La certeza más absoluta de todo ser humano es su muerte. Esta es la cuestión más trascendental y la que más nos asusta, provoca miedo… o como queramos llamarlo, pues la muerte es el peor enemigo de lo que más deseamos, que es la vida.

También Jesús, en diversos momentos y especialmente en el huerto de los olivos, en Getsemaní, vivió en toda su intensidad, la angustia y el dolor de su cercana muerte: «¡Padre mío! si es posible, pase de mí este cáliz».

En mi juventud, un sacerdote francés, el padre Duval, cantaba canciones «catequéticas» y recuerdo perfectamente que una de ellas, la que empezaba así: «El Señor volverá, el Señor volverá, la noche en que no lo esperes», me dio mucho que pensar. Viví muy de cerca la muerte de un sacerdote muy querido y también la de otras personas que admiraba; personalmente, a causa de una peritonitis, tras una complicada operación de apendicitis, estuve a las puertas de la muerte. En tales circunstancias siempre recordaba que la otra cara de la muerte es la cara del SEÑOR QUE REGRESA A MI VIDA.

Me impresionó el testimonio de un periodista cristiano, muy amigo de Mons. Romero, el obispo asesinado en El Salvador, que en una entrevista respondió a la pregunta: «¿Ya sabe que usted también está amenazado muerte, como monseñor Romero?», respondió: «Está usted equivocado, no estoy amenazado de muerte, sino de vida, pues quienes creemos en Cristo resucitado sabemos y celebramos que nuestro destino es la Vida. La muerte es el paso necesario para gozar de esta Vida del todo y para siempre». Pasados unos meses me llagaba la noticia de la muerte del periodista-testigo.

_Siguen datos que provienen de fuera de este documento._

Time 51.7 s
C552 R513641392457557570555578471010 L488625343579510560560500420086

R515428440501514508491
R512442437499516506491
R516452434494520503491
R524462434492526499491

Utilizando el lenguaje deportivo podemos decir: ¡El partido está ganado! Aunque ahora pueda parecer que perdemos, que no remontaremos; hay lesionados, heridos y algunos han de retirarse… pero, al final, gracias a la resurrección de Cristo, el partido de la vida está ganado.

Ello no significa que la muerte deje de ser el peor de los males, que, con razón, tememos, que provoca lágrimas… y tantos sentimientos de dolor, de rebeldía y de incomprensión.

La muerte no tiene la última palabra, la última pertenece a Dios, al Dios de la vida y del amor. Esta es la esperanza que tenemos que vivir, celebrar y ayudar a vivir. Estamos en buenas manos, en un camino cuyo final tiene sentido; la vida no es algo absurdo, ni la muerte un absurdo por partida doble.

Tras la muerte, no hay el vacío, el sin sentido, el absurdo, sino la plenitud de gozo y de amor en la Casa del Padre.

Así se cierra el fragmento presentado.